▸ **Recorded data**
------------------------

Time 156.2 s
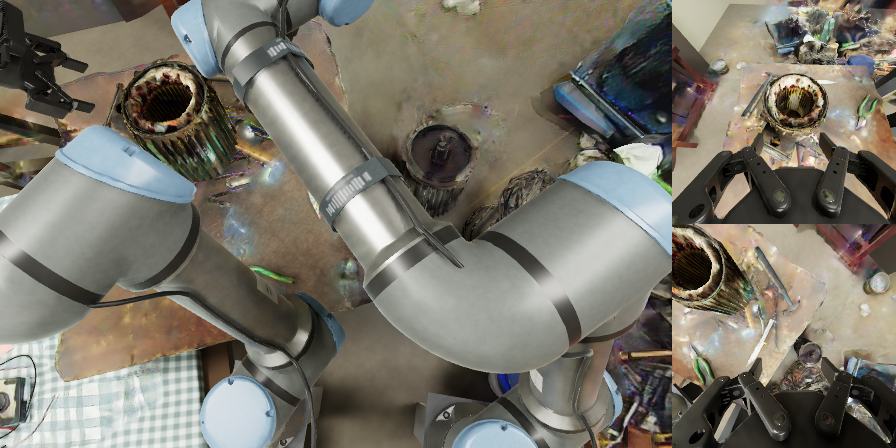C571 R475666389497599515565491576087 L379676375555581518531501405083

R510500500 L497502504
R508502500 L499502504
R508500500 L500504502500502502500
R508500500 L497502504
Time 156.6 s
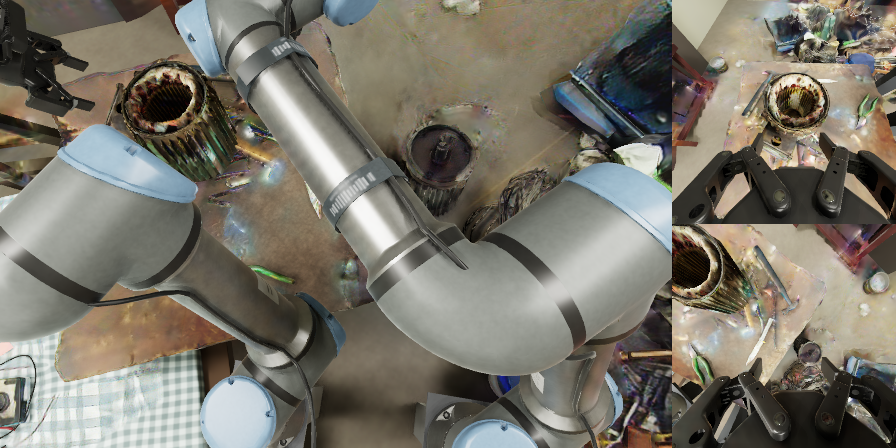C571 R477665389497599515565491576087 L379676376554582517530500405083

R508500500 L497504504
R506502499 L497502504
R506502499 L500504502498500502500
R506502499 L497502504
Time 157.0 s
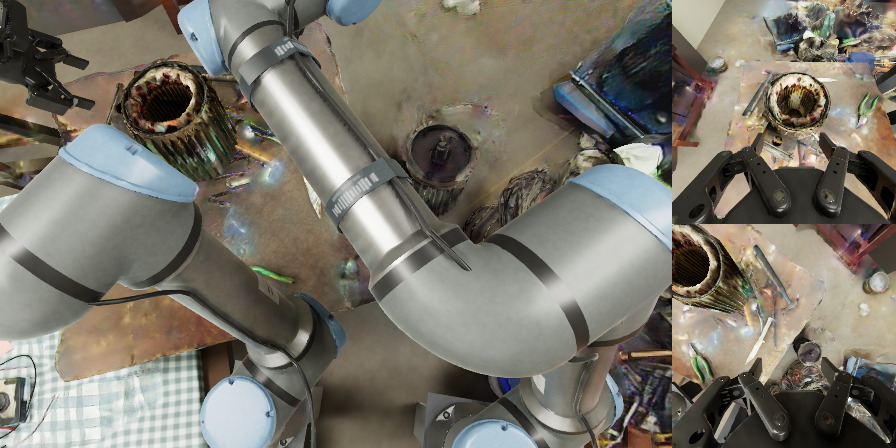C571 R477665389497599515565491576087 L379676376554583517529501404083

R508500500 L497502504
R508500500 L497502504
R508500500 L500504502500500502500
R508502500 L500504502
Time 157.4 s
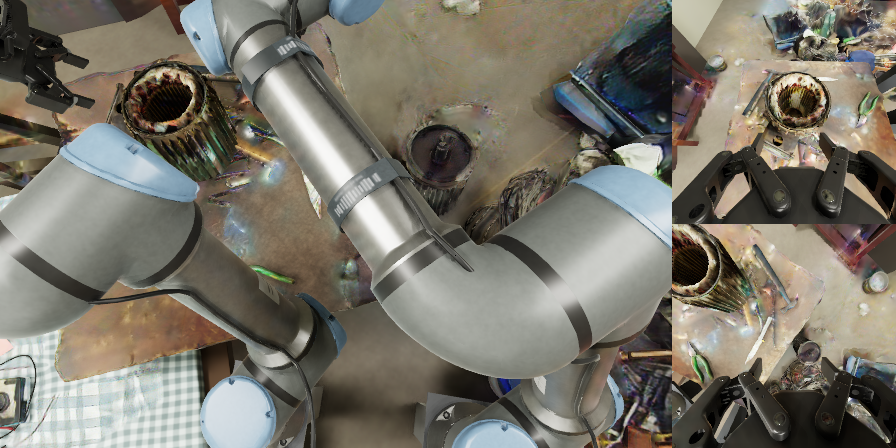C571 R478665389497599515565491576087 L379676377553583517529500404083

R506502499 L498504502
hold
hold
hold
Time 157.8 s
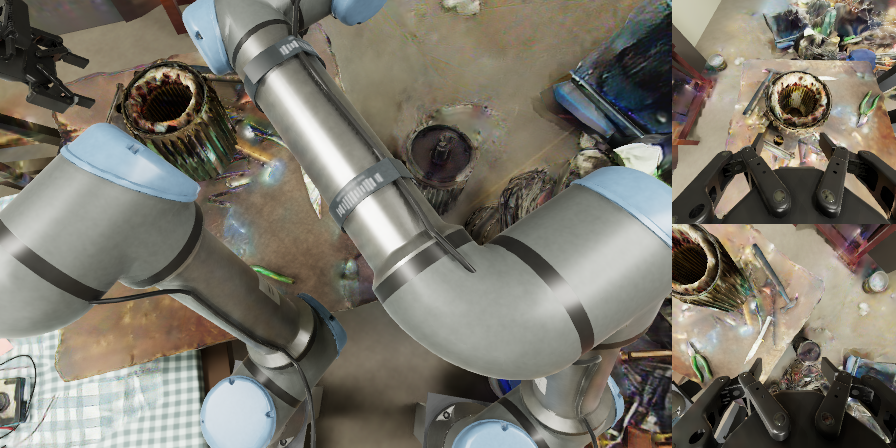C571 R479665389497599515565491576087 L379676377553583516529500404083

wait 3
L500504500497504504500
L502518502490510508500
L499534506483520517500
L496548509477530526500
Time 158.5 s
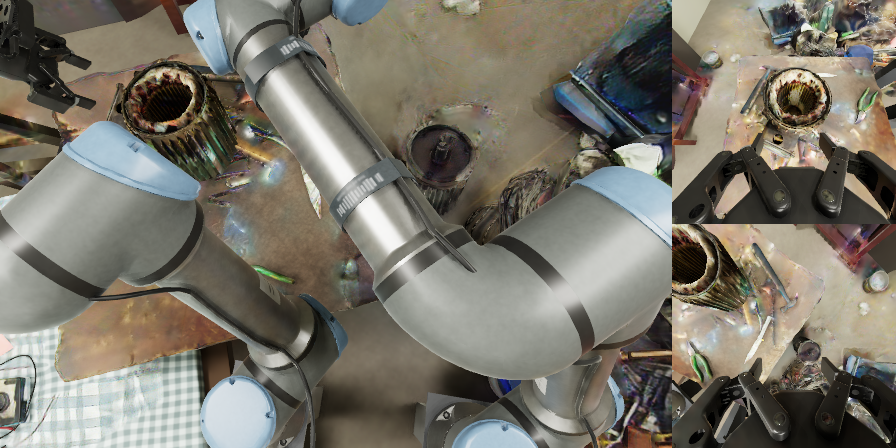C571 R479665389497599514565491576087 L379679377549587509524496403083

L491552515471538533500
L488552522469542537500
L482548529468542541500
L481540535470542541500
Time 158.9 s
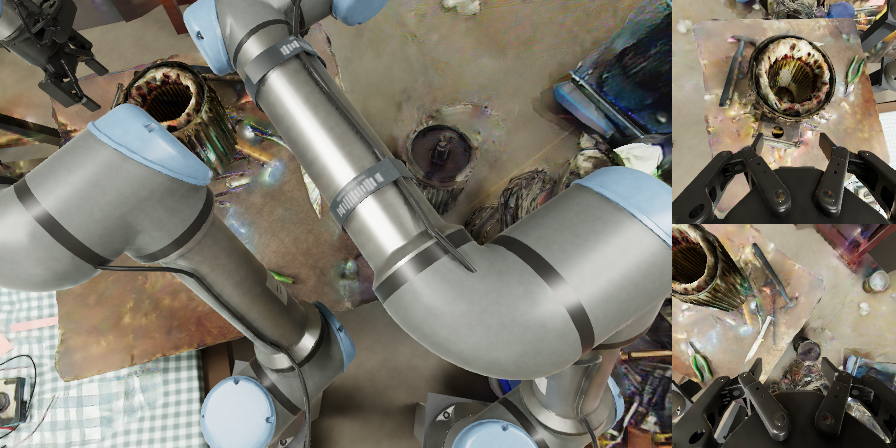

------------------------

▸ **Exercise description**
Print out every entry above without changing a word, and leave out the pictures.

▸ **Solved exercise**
Time 156.2 s
C571 R475666389497599515565491576087 L379676375555581518531501405083

R510500500 L497502504
R508502500 L499502504
R508500500 L500504502500502502500
R508500500 L497502504
Time 156.6 s
C571 R477665389497599515565491576087 L379676376554582517530500405083

R508500500 L497504504
R506502499 L497502504
R506502499 L500504502498500502500
R506502499 L497502504
Time 157.0 s
C571 R477665389497599515565491576087 L379676376554583517529501404083

R508500500 L497502504
R508500500 L497502504
R508500500 L500504502500500502500
R508502500 L500504502
Time 157.4 s
C571 R478665389497599515565491576087 L379676377553583517529500404083

R506502499 L498504502
hold
hold
hold
Time 157.8 s
C571 R479665389497599515565491576087 L379676377553583516529500404083

wait 3
L500504500497504504500
L502518502490510508500
L499534506483520517500
L496548509477530526500
Time 158.5 s
C571 R479665389497599514565491576087 L379679377549587509524496403083

L491552515471538533500
L488552522469542537500
L482548529468542541500
L481540535470542541500
Time 158.9 s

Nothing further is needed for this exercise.